Okay. My first thoughts are these, and if you are interested, take them to heart.
First, classify it as one genre. Make it a Mystery. Limit the horror aspect, because creepy is always more suspenseful than just yucky murder and death everywhere. And romance is easy to write. You just have to throw in little hints every once in a while. Innuendo is the most powerful way to write romance, because it leaves a lot to the imagination. And people can be VERY dirty minded.

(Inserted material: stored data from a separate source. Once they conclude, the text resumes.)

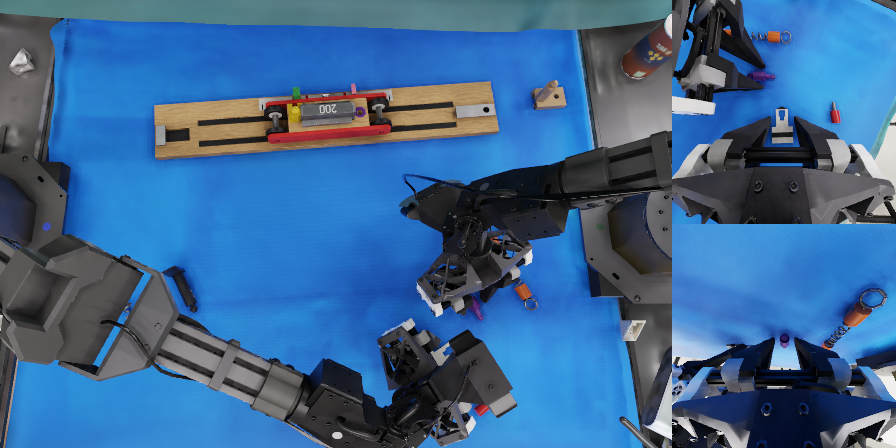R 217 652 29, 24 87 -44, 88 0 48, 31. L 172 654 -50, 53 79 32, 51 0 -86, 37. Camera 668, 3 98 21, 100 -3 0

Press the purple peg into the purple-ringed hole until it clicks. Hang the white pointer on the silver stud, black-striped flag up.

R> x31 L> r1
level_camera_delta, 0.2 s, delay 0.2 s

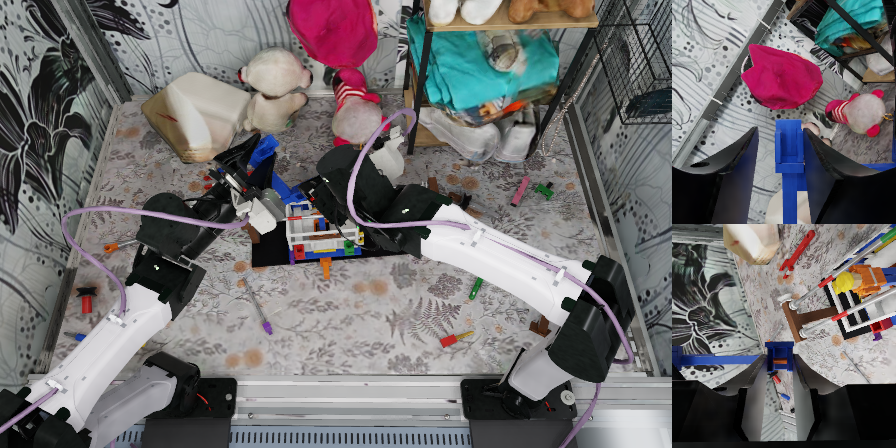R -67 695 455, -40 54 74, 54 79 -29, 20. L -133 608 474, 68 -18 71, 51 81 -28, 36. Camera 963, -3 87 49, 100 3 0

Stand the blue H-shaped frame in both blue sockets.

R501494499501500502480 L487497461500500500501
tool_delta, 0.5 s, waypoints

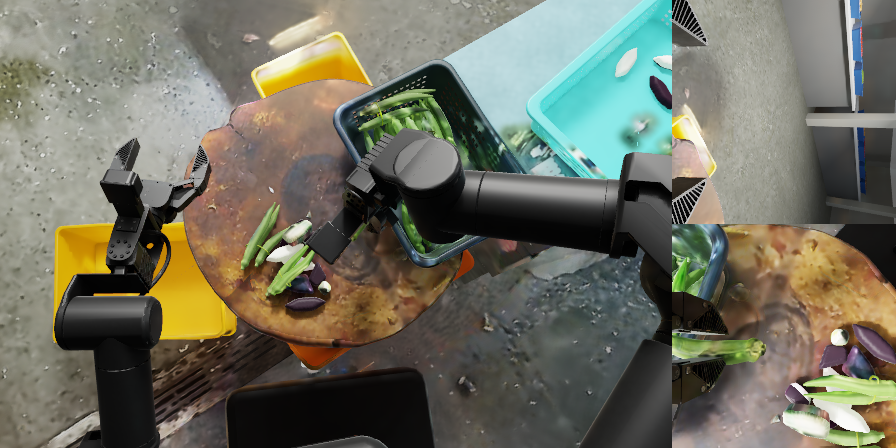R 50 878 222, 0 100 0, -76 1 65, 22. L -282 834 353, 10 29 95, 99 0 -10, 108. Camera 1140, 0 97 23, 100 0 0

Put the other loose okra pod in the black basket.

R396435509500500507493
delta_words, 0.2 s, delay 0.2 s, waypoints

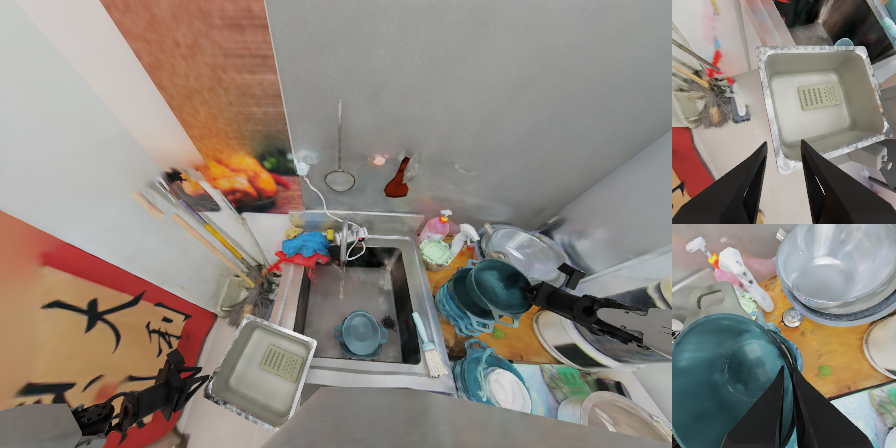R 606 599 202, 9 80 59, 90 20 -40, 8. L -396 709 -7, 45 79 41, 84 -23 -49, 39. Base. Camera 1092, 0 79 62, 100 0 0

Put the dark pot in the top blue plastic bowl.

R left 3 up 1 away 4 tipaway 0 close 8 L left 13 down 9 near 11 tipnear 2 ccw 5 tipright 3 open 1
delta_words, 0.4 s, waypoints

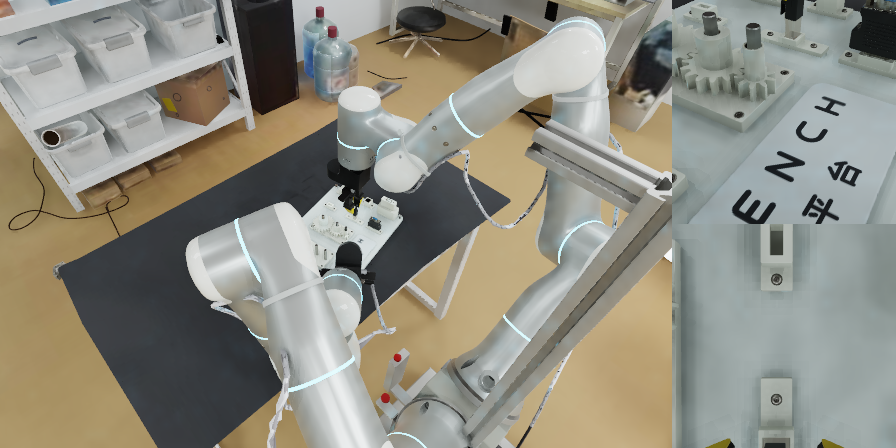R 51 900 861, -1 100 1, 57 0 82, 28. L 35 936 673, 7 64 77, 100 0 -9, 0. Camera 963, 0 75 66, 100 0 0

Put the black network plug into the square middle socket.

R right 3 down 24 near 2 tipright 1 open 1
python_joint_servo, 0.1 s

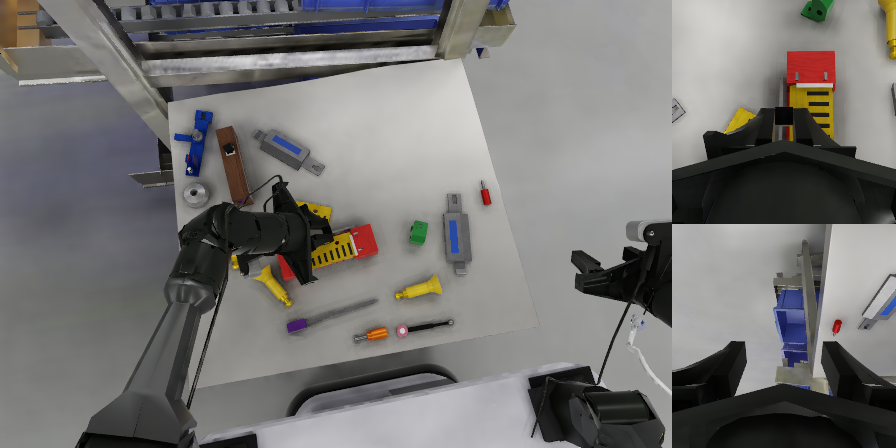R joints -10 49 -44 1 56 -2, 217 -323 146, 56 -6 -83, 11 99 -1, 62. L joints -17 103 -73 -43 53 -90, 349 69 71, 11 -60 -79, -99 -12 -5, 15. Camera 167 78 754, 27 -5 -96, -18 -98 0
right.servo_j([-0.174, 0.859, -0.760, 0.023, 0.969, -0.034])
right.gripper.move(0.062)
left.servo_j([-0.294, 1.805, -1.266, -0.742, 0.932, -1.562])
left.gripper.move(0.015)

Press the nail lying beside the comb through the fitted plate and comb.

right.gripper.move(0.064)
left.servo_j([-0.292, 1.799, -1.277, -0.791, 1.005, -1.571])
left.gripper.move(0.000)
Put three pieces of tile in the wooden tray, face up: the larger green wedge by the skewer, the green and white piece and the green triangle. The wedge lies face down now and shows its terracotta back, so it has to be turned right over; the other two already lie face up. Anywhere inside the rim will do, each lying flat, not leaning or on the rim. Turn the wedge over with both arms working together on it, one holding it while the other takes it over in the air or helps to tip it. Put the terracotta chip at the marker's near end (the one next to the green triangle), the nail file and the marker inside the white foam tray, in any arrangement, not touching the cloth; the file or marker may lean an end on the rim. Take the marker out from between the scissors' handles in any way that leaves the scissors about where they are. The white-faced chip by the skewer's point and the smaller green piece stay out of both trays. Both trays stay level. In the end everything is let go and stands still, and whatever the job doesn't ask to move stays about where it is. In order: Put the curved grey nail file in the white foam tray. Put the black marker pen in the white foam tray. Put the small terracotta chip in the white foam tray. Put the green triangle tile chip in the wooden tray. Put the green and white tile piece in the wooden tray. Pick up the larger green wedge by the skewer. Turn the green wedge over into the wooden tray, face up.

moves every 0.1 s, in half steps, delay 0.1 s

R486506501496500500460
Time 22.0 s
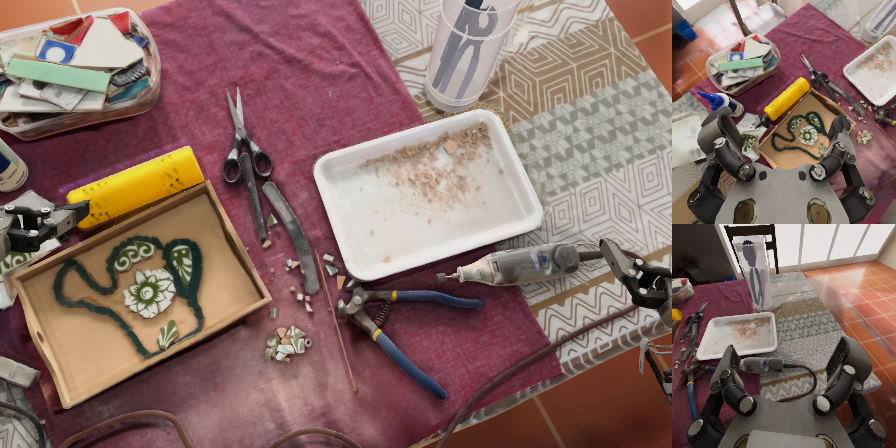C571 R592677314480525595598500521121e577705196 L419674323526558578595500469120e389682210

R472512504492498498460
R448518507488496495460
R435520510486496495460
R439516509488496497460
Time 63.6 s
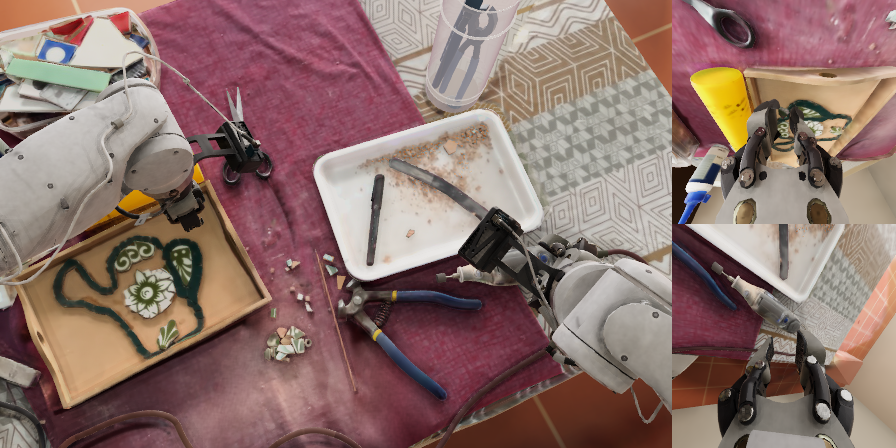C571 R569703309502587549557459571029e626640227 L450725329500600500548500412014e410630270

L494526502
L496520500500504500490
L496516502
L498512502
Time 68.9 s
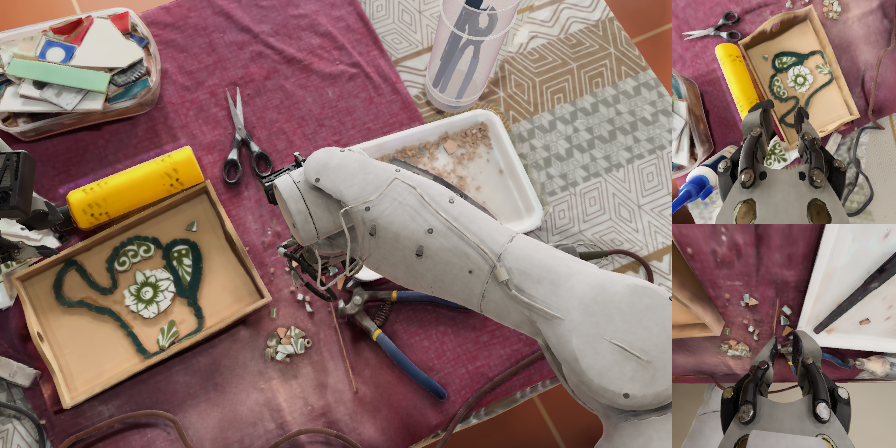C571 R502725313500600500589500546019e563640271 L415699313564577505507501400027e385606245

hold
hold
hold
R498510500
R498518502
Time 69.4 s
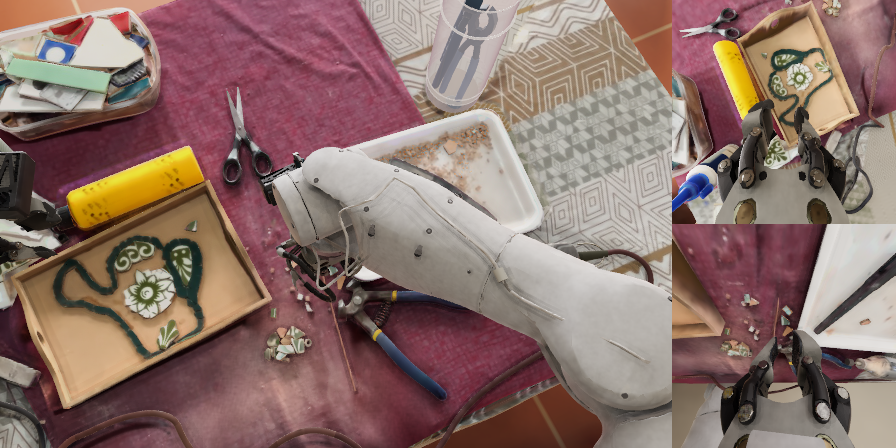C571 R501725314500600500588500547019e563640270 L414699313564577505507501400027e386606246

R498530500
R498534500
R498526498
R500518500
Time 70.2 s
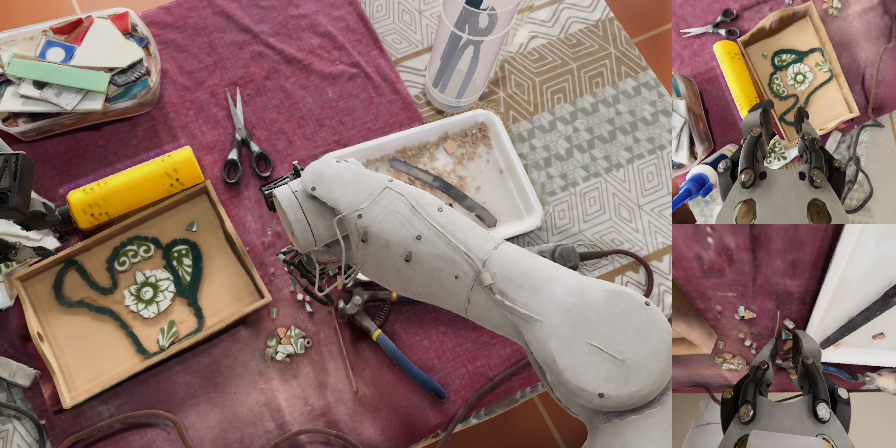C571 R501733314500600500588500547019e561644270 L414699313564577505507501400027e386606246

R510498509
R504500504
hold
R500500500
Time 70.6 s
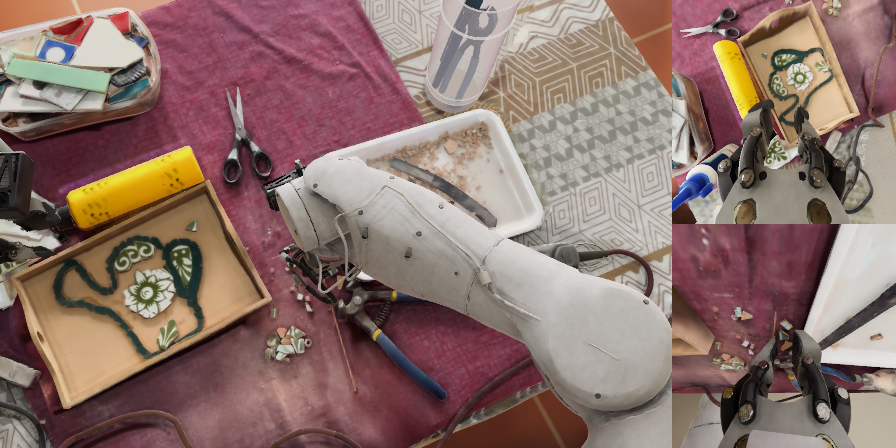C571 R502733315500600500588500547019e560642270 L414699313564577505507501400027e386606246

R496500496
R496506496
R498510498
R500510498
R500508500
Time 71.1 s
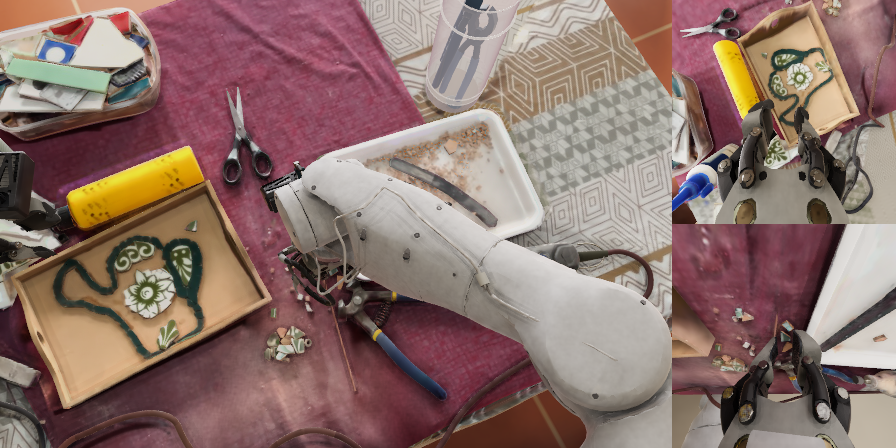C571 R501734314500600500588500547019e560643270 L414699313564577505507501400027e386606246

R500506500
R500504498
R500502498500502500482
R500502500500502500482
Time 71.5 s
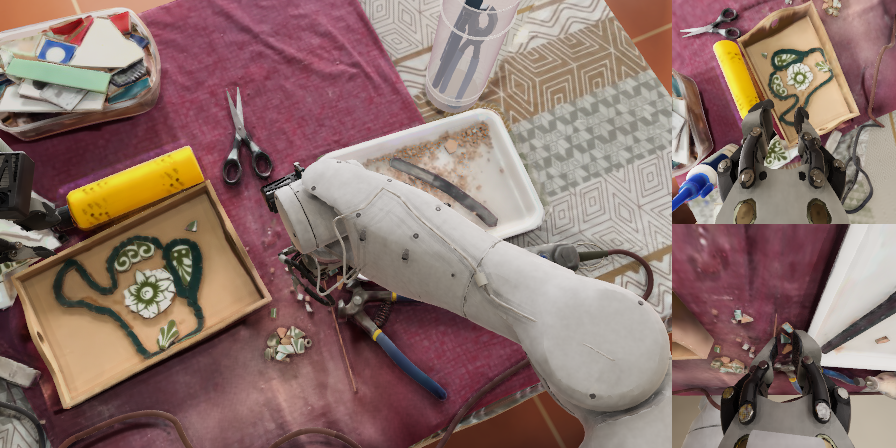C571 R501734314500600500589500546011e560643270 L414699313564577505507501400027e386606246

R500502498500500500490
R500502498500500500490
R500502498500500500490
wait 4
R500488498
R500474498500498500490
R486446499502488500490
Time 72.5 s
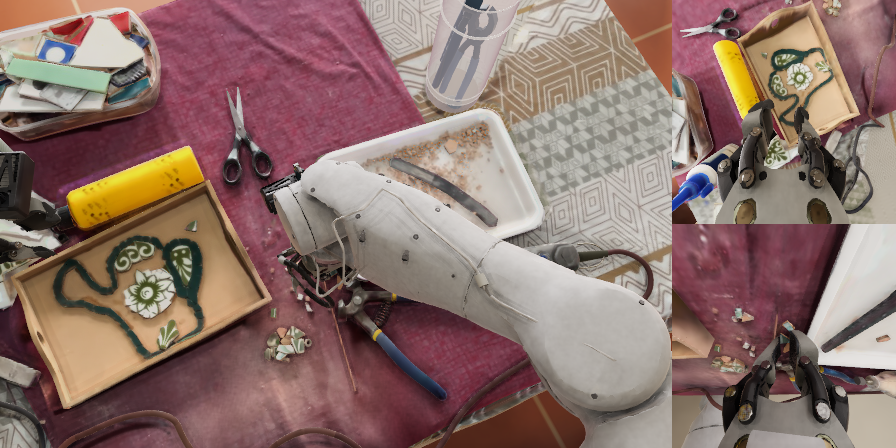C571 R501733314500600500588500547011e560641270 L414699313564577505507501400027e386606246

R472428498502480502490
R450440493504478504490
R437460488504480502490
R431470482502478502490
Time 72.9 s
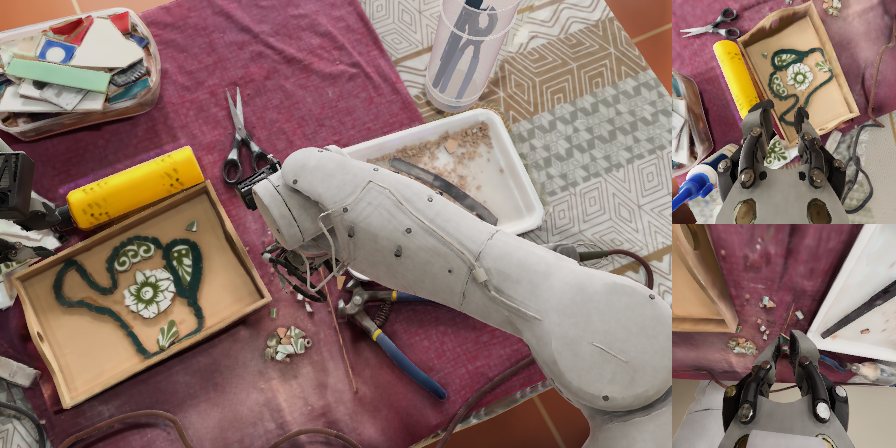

Also, you might want to change the profession of the lead character. “Journalist” is kinda odd, because newspapers are fading away as a form of media. He’d have to be a web-journalist, or a TV Journalist. If you don’t have your heart set on Journalism as a profession, you might consider making him a professor at a college (if he’s an older gentleman) or if it’s a younger man, make him a student doing an honors project over the summer, or a graduate student working on a Ph.D. for Psychology, doing a study on this Psychiatrist’s “Life’s Work.” Something like that. Academic people are usually much more interested in psychological experiments than journalists (unless he works for the National Inquirer). Fringe Science, ghosts, things like that, they make more of a dramatic impact on characters that are educated, and KNOW that there’s no such thing as ghosts.
I love the flow of the plot, where you have a murder, some “searching for exits” time where people are confused. You might want to make them pair off using the Buddy System, and that’s how your protagonist and the leading lady first get to know each other.
As optional suggestions, you might want to make the first body they find a “random” body. As in, he’s not part of the core group of characters. And you could make it so that later on, this dead guy that they found is the “mysterious” person helping out the heroes. Kinda like a powerful ghost that is protecting them from the evil doctor.